Мануэлю вдруг взгрустнулось при мысли о том, что через несколько лет многие жители городка будут вспоминать о нем точно так же: «Вот за этим столом, — скажут они, — обычно сидел Мануэль, слегка расставив ноги, глядя в пол и покуривая сигарету».
У входа в дом сидела Грегория, сложив на животе руки и поджав ноги под стул. Редко его жена сидела перед домом, а тем более одна.
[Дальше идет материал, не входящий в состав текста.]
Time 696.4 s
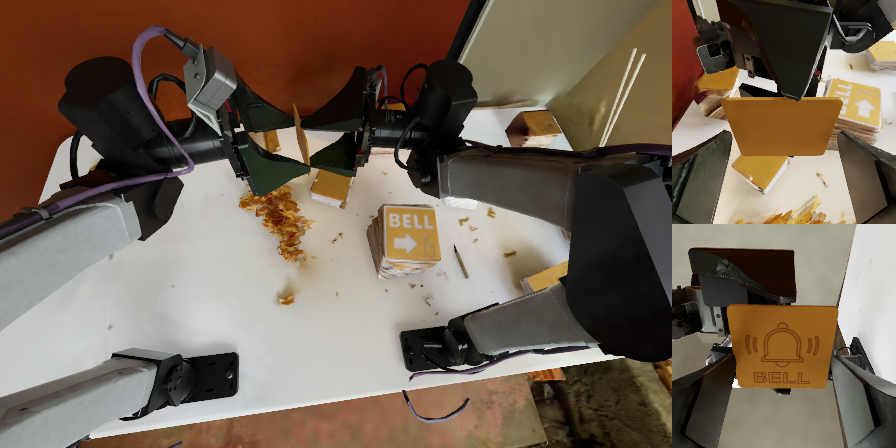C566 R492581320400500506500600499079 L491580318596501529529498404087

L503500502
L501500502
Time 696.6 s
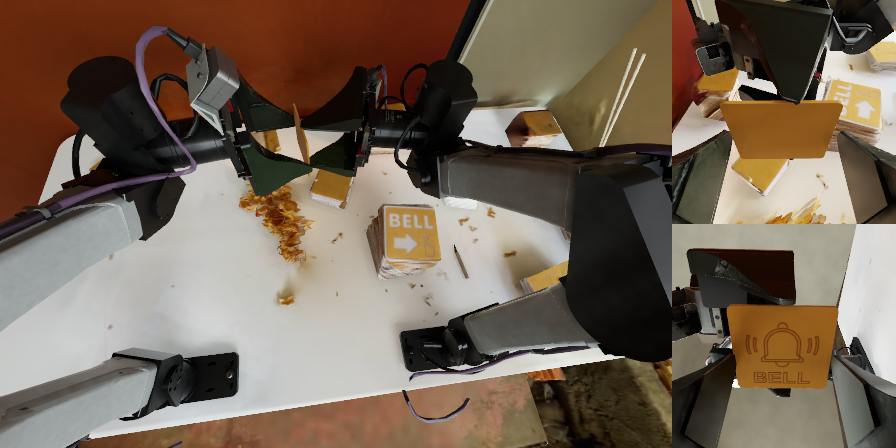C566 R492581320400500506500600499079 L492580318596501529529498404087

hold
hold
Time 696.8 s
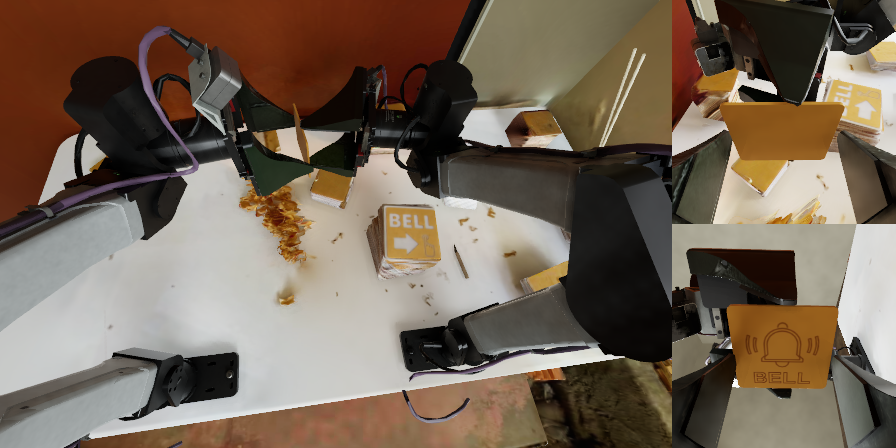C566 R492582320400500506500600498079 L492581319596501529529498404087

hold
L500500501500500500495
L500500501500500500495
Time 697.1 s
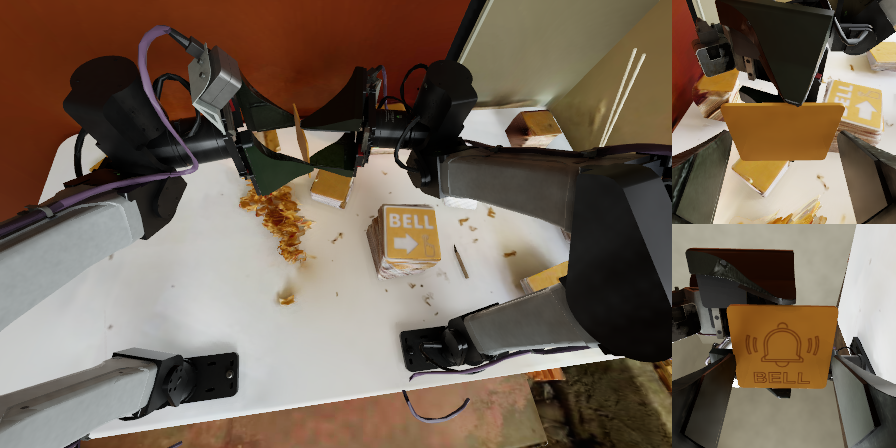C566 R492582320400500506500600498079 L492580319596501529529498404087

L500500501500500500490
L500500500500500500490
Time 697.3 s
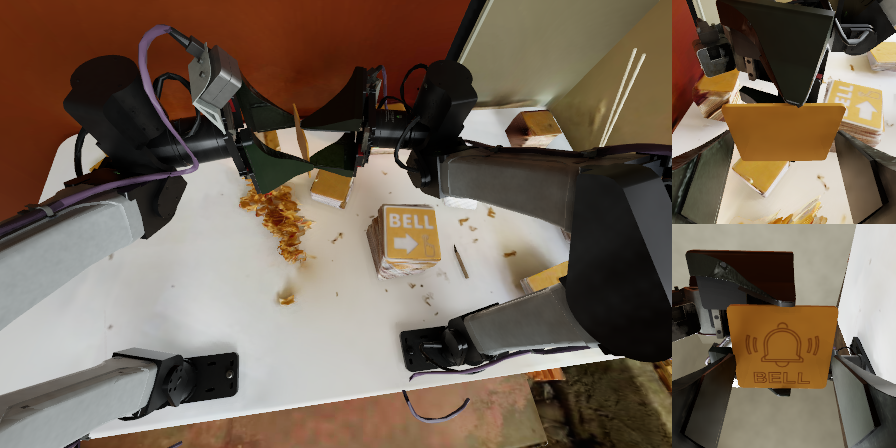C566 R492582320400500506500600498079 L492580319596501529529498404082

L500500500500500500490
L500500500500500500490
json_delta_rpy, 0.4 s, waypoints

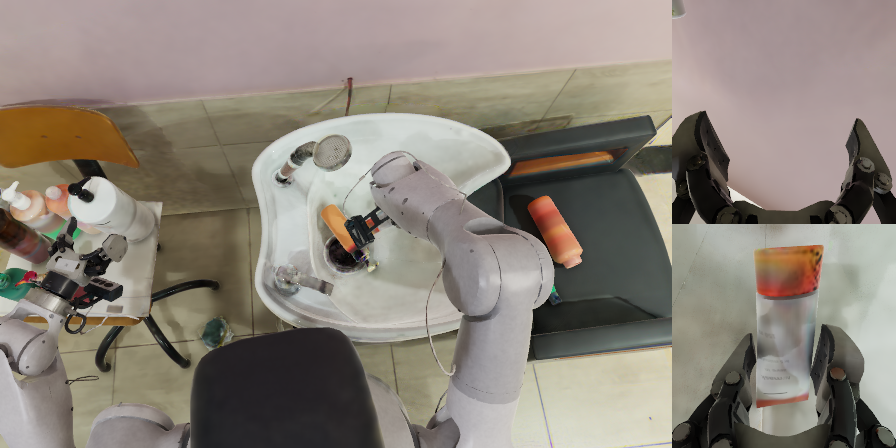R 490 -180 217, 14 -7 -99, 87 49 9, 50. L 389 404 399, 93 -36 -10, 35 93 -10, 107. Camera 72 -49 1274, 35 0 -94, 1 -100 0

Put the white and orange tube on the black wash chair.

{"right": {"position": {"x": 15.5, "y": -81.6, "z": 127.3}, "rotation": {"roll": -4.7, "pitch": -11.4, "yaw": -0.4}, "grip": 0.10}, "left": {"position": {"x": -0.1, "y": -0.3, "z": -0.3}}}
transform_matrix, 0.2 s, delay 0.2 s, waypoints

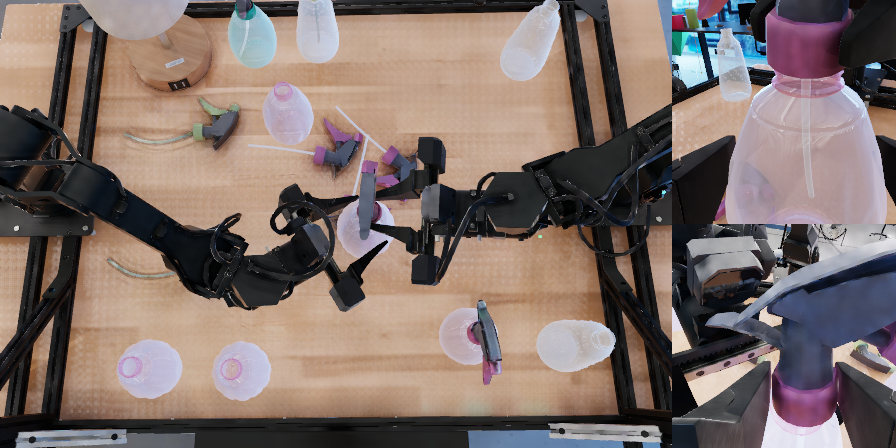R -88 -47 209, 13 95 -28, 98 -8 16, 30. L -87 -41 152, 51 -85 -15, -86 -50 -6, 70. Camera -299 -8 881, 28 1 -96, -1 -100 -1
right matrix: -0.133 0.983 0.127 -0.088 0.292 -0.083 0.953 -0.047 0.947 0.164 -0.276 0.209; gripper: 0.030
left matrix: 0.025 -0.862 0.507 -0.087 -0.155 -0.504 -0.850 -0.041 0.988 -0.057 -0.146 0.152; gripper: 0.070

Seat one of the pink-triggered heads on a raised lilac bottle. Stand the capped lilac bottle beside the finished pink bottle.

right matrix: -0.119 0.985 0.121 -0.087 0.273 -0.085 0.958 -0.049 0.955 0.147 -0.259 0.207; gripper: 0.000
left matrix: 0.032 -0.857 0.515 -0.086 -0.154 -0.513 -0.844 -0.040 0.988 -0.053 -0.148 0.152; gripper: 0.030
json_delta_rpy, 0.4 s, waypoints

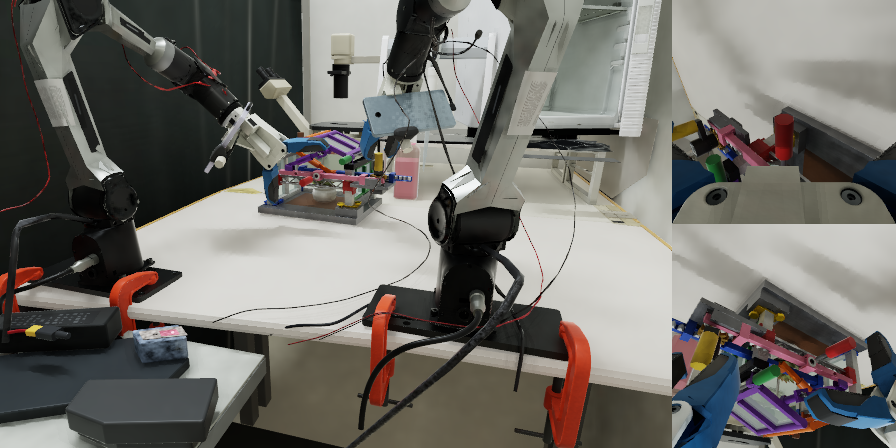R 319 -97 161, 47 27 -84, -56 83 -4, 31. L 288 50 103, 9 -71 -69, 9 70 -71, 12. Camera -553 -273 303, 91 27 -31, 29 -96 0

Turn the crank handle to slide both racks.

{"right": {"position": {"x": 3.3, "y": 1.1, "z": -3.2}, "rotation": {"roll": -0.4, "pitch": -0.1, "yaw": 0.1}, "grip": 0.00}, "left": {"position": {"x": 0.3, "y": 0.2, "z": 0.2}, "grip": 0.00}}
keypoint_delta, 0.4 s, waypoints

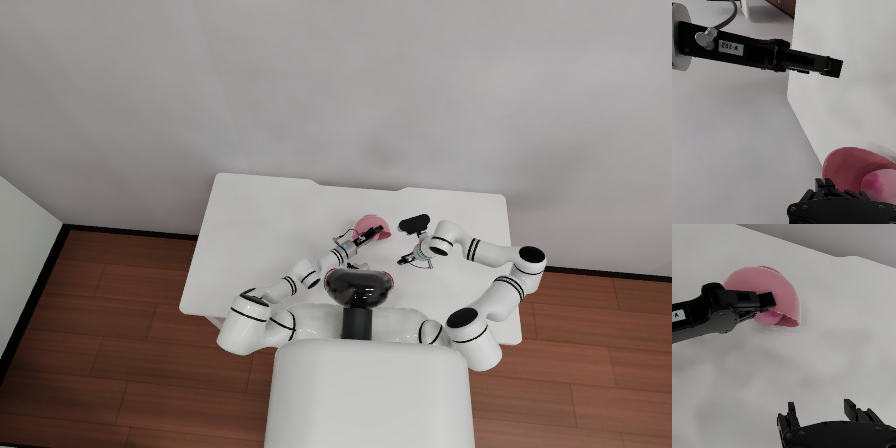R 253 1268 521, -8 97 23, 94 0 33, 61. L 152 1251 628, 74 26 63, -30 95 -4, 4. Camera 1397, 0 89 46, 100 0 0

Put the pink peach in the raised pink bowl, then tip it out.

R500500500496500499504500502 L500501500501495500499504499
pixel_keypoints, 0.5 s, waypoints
Обыкновенно она проводила время с дочерью под навесом портика или под навесом во дворе. Наверное, ей стало невмоготу от одиночества, и потому она сидела здесь, в полумраке, совсем понурая.
— Знаешь, — сказала ему жена вместо приветствия, — звонила Альфонса из Севильи. Говорит, что очень довольна. Ей все там нравится, и она рада, что сможет столько повидать.
— Я тоже за нее рад.
— Есть будешь?
— Нет, спасибо. Пойду включу телевизор, взгляну, что там происходит с Франко.
— Что бы там ни говорили, а рано или поздно он умрет, как и все мы.
Проходя мимо комнаты дочери, он не смог удержаться от искушения заглянуть туда и приоткрыл дверь. В глубине виднелся опустевший платяной шкаф. С тумбочки и туалетного столика исчезли фотографии и баночки из-под кремов, а полочка для обуви была задвинута в самый дальний угол. Комната выглядела совсем заброшенной... Мануэль погасил свет и закрыл дверь.